Cuando llegamos de nuevo a los sofás, él no nos indicó que nos sentáramos con su amable ademán, sino que permaneció de pie en medio de la sala. Me di cuenta de que, si no me había equivocado en todos mis cálculos, él mismo tendría unos ochenta y ocho años. Apenas daba crédito. Estaba frente a nosotros, elegante, erguido, su piel tersa de color rojo oscuro, su pelo blanco grueso y peinado hacia atrás con esmero, su traje negro de corte atípico bien planchado, un hombre que se conservaba a la perfección, como si se hubiese tropezado con el regalo de la vida eterna y se hubiese cansado cortésmente hasta de eso.

—Ahora me siento cansado —anunció, aunque tenía aspecto de poderse pasar el día entero ahí plantado.

—Ha sido usted muy amable —le dije al punto—. Le ruego que me disculpe por pedirle una última cosa. Con su permiso, me gustaría escribir a Henri Robinson para pedirle más información sobre la obra de Béatrice de Clerval. ¿Hay alguna dirección que no tenga inconveniente en darme?

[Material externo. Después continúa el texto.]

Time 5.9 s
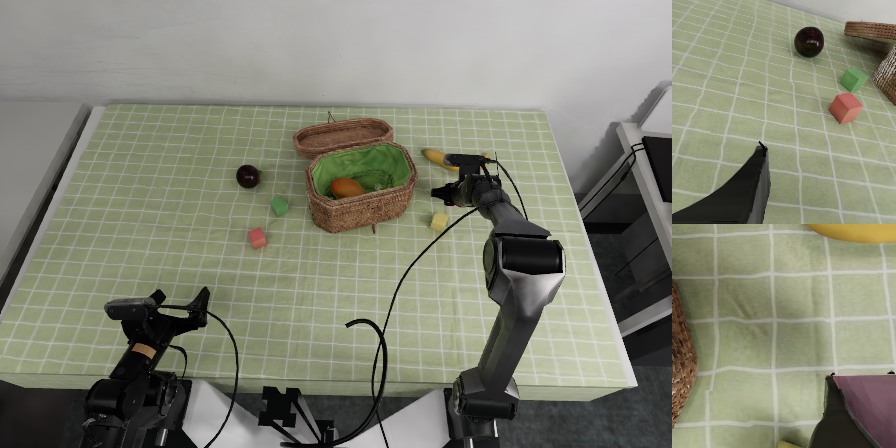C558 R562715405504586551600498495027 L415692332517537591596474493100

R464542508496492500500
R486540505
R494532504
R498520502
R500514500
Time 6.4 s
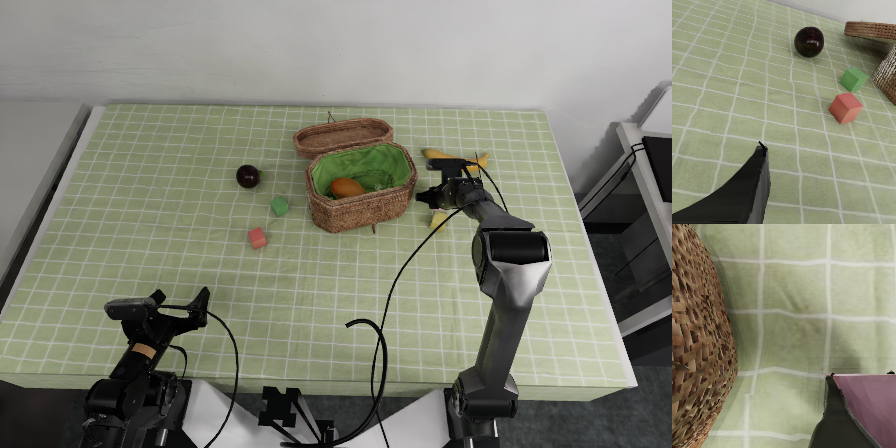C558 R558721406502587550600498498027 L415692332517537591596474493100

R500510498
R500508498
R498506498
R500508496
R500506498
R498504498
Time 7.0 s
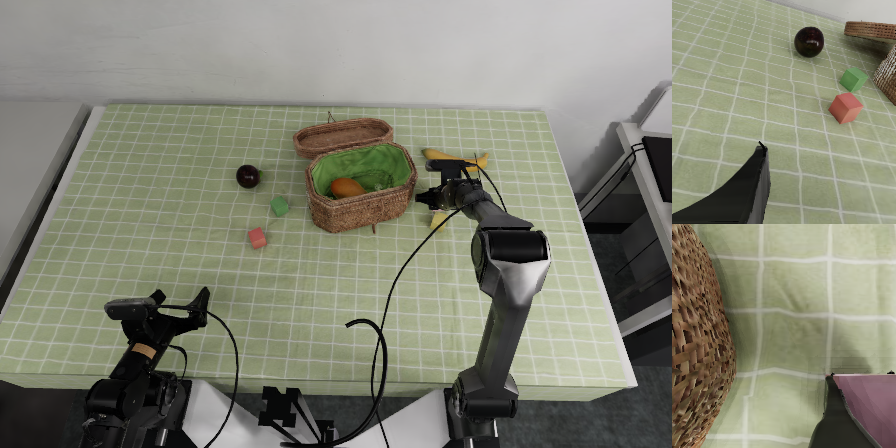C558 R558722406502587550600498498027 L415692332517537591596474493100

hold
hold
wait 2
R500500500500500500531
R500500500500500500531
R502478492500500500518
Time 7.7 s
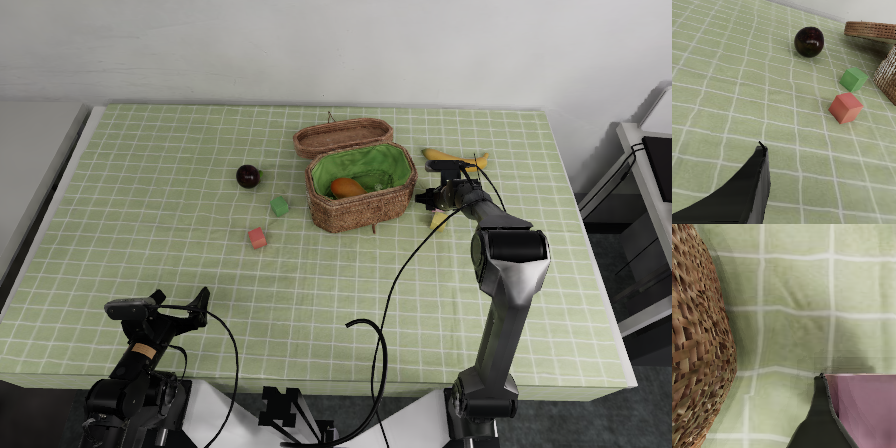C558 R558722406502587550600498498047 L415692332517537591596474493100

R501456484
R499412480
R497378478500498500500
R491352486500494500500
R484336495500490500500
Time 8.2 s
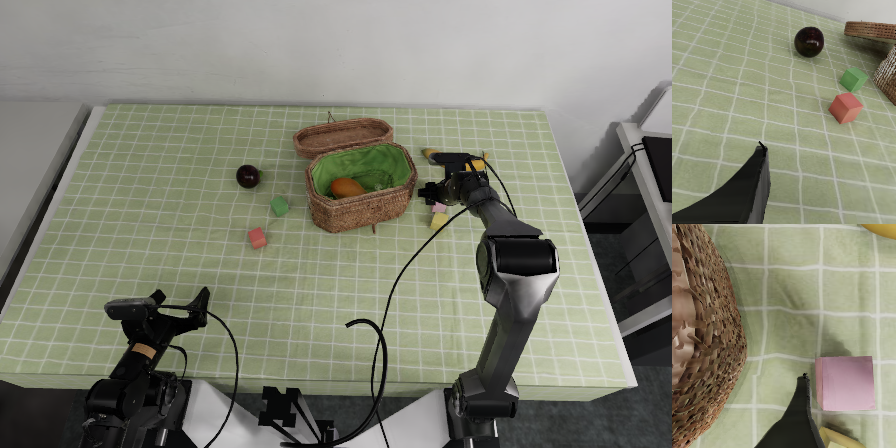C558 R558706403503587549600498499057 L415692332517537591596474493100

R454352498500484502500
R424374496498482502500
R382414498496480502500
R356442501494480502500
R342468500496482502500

—Por supuesto —contestó, cruzando los brazos, el primer signo de impaciencia que había visto en él—. Ahora le consigo los datos. —Se volvió y salió de la sala, y le oímos llamar a alguien en voz baja y controlada. Al cabo de un momento regresó con una vieja libreta de direcciones, encuadernada en cuero, y el hombre que nos había traído la bandeja con las bebidas. Hubo una pequeña negociación entre ellos y el hombre anotó algo para mí mientras Caillet observaba.

Les di las gracias a ambos; era una dirección de París con un número de apartamento. Caillet la repasó leyendo por encima de mi hombro.

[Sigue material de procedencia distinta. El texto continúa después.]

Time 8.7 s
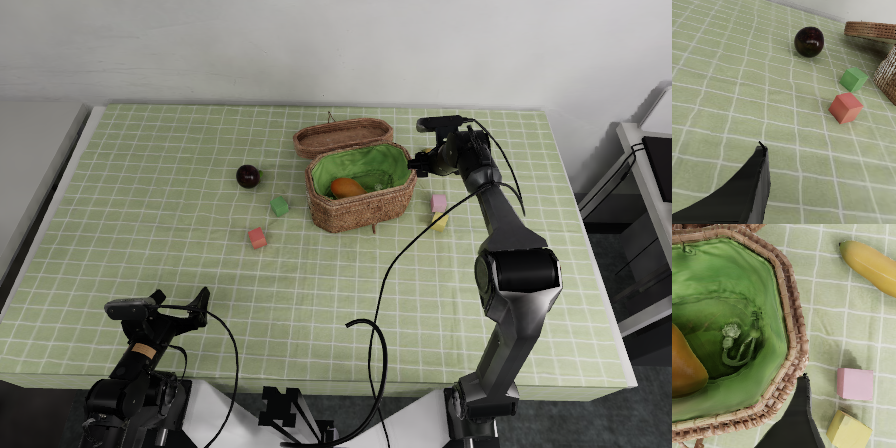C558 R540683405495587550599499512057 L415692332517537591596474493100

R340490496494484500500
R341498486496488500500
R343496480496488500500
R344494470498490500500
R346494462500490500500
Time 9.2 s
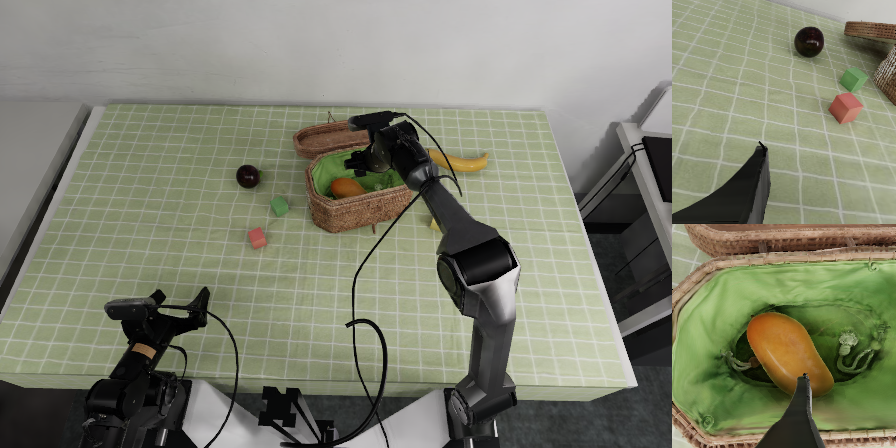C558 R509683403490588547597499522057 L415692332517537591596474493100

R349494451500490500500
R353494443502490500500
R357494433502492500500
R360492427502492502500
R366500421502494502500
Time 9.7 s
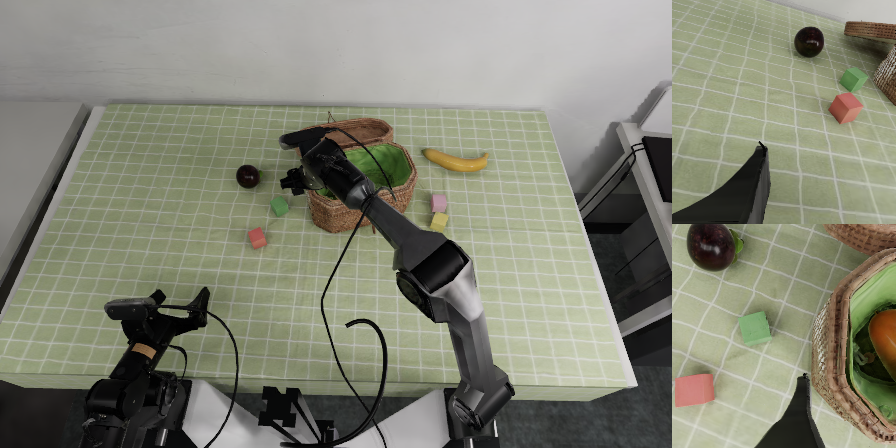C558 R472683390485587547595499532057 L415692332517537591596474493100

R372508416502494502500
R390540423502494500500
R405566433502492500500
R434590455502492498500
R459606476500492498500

—Dele muchos recuerdos de mi parte… de un viejo francés a otro. —Entonces sonrió, como si estuviese evocando un recuerdo desde la distancia, y lamenté haberle pedido un favor tan personal.

Se dirigió a Mary:

—Adiós, querida. Es un placer volver a ver a una mujer hermosa. —Ella le dio la mano y él la besó respetuosamente, sin emoción—. Adiós, mon ami. —Nos dimos la mano; su apretón fue fuerte y seco, como el anterior—. Es probable que no volvamos a vernos, pero le deseo toda la suerte del mundo en su investigación.

Nos acompañó en silencio hasta la puerta principal y la sostuvo abierta; ahora no había ni rastro del criado.

—Adiós, adiós —repitió, pero en voz tan baja que apenas pudimos oírle. Me volví desde el camino y me despedí con la mano; estaba enmarcado por sus rosas y buganvillas, increíblemente erguido, atractivo, embalsamado, solo. Mary se despidió también y sacudió la cabeza sin hablar. Él no nos devolvió el saludo.

Aquella noche, mientras hacíamos el amor por segunda vez en nuestra relación (adentrándonos con más seguridad en la corriente; de la noche a la mañana nos habíamos convertido en antiguos amantes) descubrí que las lágrimas habían humedecido las mejillas de Mary.

—¿Qué te ocurre, mi amor?

—Es… por lo de hoy.

—¿Por Caillet? —supuse.

—Por Henri Robinson —dijo ella—. Por haber cuidado durante tantos años de la anciana que amaba. —Y me acarició el hombro con la mano.